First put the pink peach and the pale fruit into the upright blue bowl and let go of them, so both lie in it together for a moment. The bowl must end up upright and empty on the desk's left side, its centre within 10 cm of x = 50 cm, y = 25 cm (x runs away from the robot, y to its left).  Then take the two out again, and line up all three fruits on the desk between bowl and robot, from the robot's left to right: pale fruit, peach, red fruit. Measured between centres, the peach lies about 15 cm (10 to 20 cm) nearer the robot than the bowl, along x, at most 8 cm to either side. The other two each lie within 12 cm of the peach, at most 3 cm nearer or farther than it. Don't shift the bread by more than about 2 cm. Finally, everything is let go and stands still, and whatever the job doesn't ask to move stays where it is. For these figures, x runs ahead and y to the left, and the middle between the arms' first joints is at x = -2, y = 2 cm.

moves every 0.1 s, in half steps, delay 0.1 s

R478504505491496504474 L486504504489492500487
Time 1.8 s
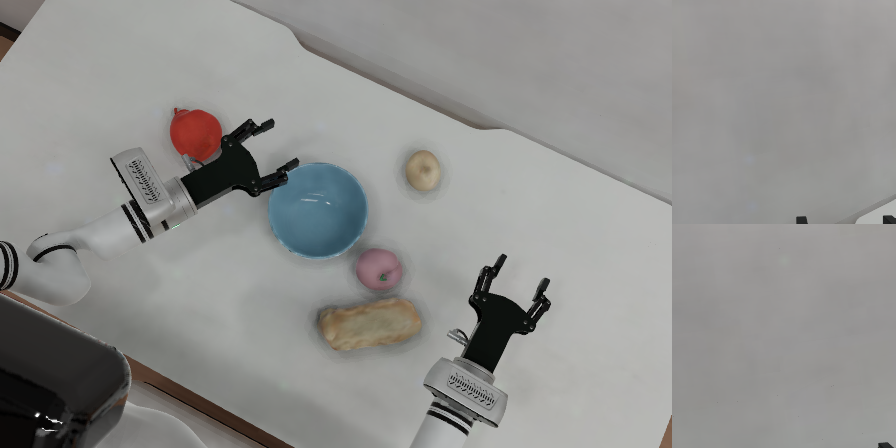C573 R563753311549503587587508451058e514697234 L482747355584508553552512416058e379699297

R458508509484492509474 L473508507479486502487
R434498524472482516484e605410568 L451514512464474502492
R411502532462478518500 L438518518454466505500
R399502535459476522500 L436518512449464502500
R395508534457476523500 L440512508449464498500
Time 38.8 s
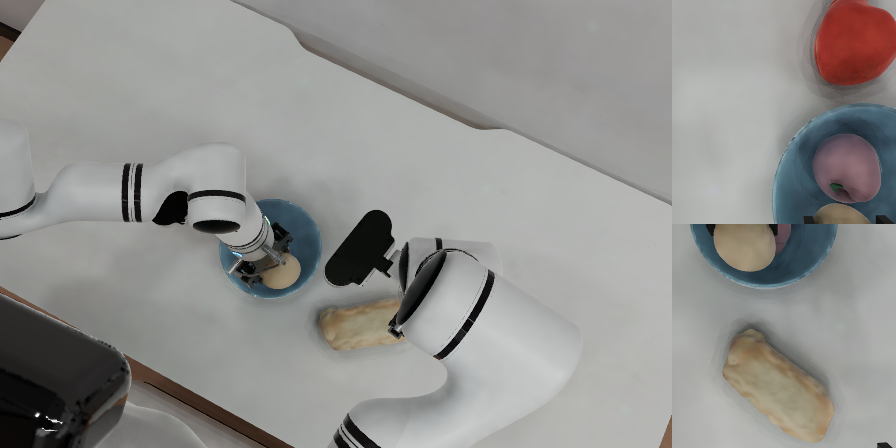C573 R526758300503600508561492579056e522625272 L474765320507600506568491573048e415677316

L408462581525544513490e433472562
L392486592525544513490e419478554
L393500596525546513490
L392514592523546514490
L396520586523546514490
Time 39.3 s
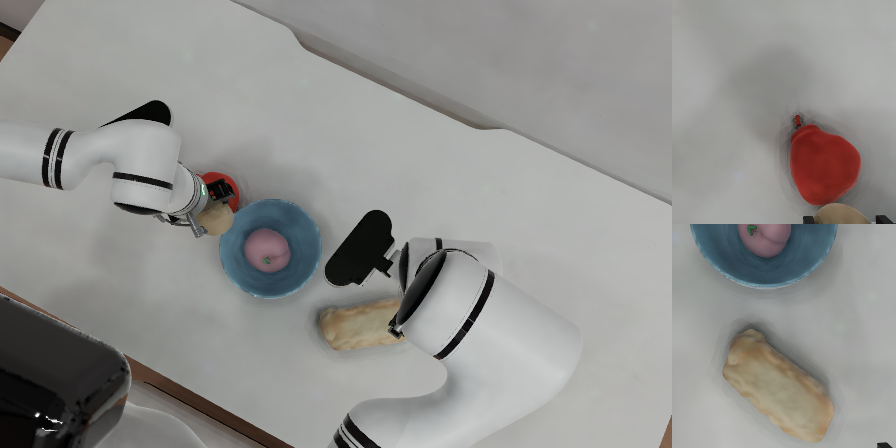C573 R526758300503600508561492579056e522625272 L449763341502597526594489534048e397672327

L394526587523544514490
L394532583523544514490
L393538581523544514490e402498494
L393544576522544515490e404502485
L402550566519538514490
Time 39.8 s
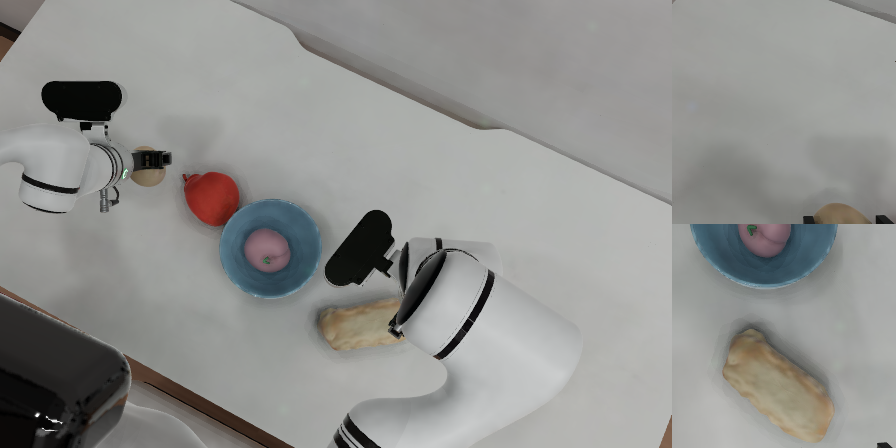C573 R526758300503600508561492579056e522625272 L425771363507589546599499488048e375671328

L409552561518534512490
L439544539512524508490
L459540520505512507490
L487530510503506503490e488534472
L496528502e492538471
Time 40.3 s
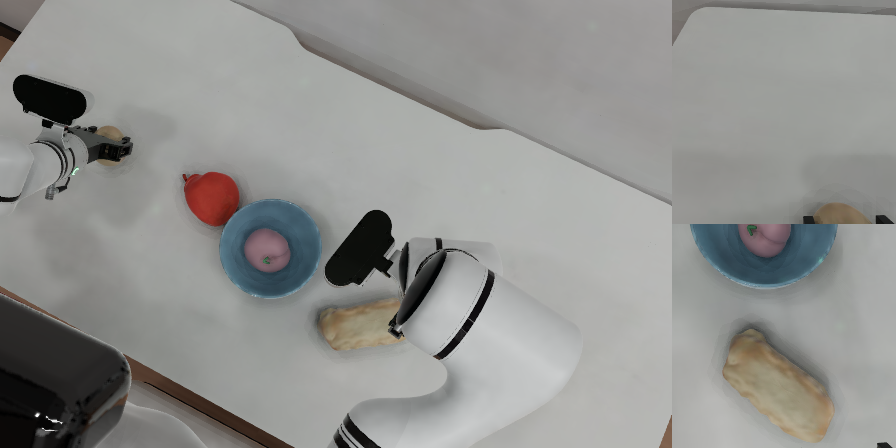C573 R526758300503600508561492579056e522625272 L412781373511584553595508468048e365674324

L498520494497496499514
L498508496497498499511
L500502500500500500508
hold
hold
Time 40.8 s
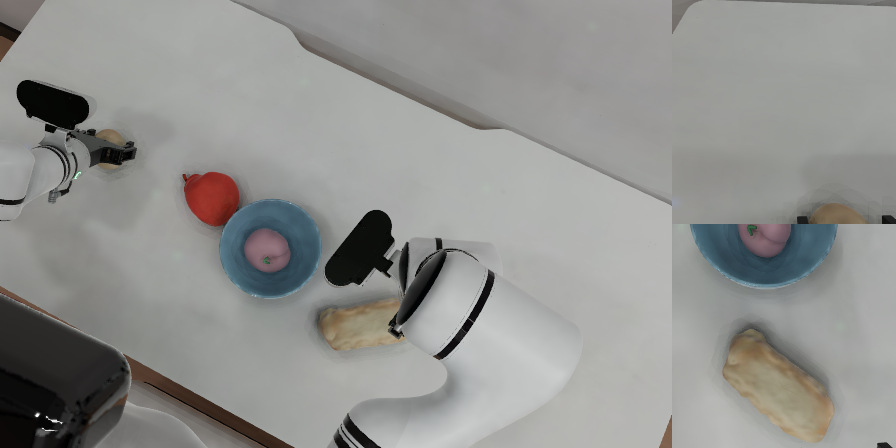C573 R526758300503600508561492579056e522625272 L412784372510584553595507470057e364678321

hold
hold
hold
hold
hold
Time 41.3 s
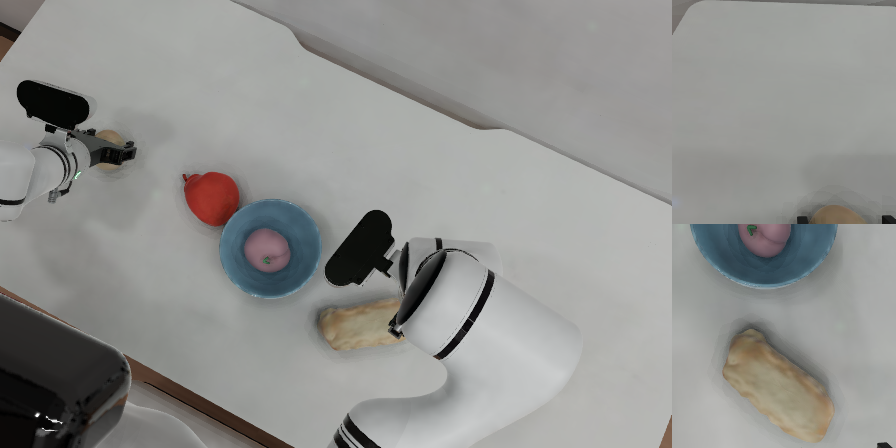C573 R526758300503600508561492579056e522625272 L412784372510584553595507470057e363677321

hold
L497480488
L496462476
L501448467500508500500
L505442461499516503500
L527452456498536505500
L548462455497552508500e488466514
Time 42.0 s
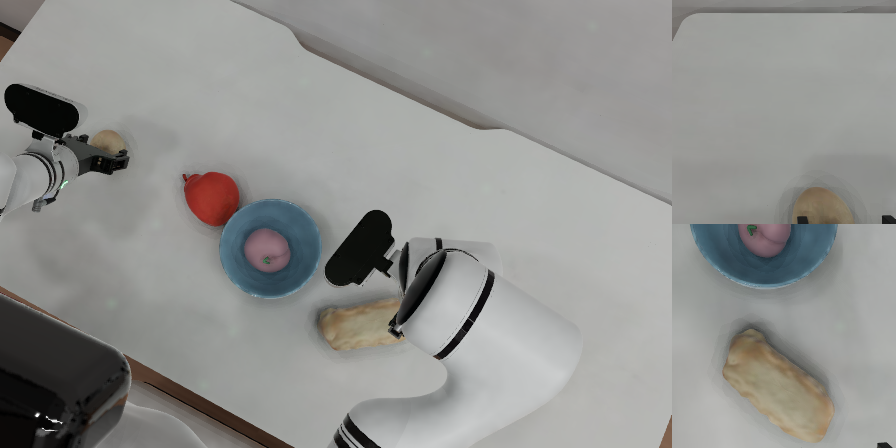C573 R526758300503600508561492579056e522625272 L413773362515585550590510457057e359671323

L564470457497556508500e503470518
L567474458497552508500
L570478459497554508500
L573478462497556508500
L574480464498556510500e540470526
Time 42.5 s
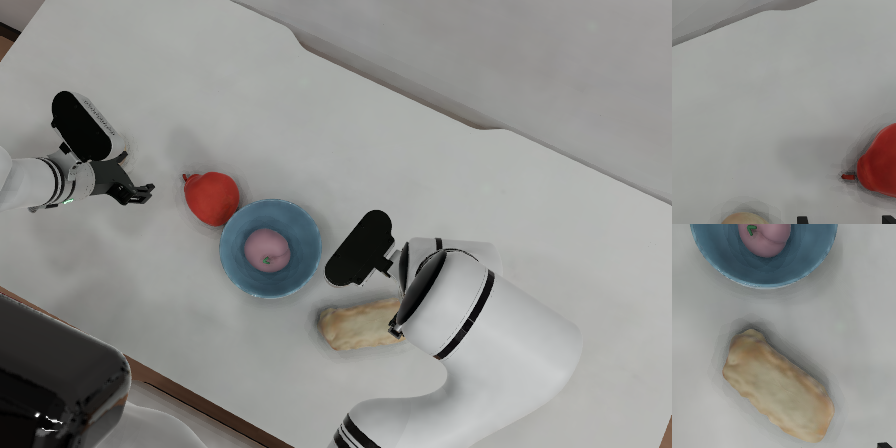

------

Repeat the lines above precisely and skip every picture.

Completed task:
First put the pink peach and the pale fruit into the upright blue bowl and let go of them, so both lie in it together for a moment. The bowl must end up upright and empty on the desk's left side, its centre within 10 cm of x = 50 cm, y = 25 cm (x runs away from the robot, y to its left).  Then take the two out again, and line up all three fruits on the desk between bowl and robot, from the robot's left to right: pale fruit, peach, red fruit. Measured between centres, the peach lies about 15 cm (10 to 20 cm) nearer the robot than the bowl, along x, at most 8 cm to either side. The other two each lie within 12 cm of the peach, at most 3 cm nearer or farther than it. Don't shift the bread by more than about 2 cm. Finally, everything is let go and stands still, and whatever the job doesn't ask to move stays where it is. For these figures, x runs ahead and y to the left, and the middle between the arms' first joints is at x = -2, y = 2 cm.

moves every 0.1 s, in half steps, delay 0.1 s

R478504505491496504474 L486504504489492500487
Time 1.8 s
C573 R563753311549503587587508451058e514697234 L482747355584508553552512416058e379699297

R458508509484492509474 L473508507479486502487
R434498524472482516484e605410568 L451514512464474502492
R411502532462478518500 L438518518454466505500
R399502535459476522500 L436518512449464502500
R395508534457476523500 L440512508449464498500
Time 38.8 s
C573 R526758300503600508561492579056e522625272 L474765320507600506568491573048e415677316

L408462581525544513490e433472562
L392486592525544513490e419478554
L393500596525546513490
L392514592523546514490
L396520586523546514490
Time 39.3 s
C573 R526758300503600508561492579056e522625272 L449763341502597526594489534048e397672327

L394526587523544514490
L394532583523544514490
L393538581523544514490e402498494
L393544576522544515490e404502485
L402550566519538514490
Time 39.8 s
C573 R526758300503600508561492579056e522625272 L425771363507589546599499488048e375671328

L409552561518534512490
L439544539512524508490
L459540520505512507490
L487530510503506503490e488534472
L496528502e492538471
Time 40.3 s
C573 R526758300503600508561492579056e522625272 L412781373511584553595508468048e365674324

L498520494497496499514
L498508496497498499511
L500502500500500500508
hold
hold
Time 40.8 s
C573 R526758300503600508561492579056e522625272 L412784372510584553595507470057e364678321

hold
hold
hold
hold
hold
Time 41.3 s
C573 R526758300503600508561492579056e522625272 L412784372510584553595507470057e363677321

hold
L497480488
L496462476
L501448467500508500500
L505442461499516503500
L527452456498536505500
L548462455497552508500e488466514
Time 42.0 s
C573 R526758300503600508561492579056e522625272 L413773362515585550590510457057e359671323

L564470457497556508500e503470518
L567474458497552508500
L570478459497554508500
L573478462497556508500
L574480464498556510500e540470526
Time 42.5 s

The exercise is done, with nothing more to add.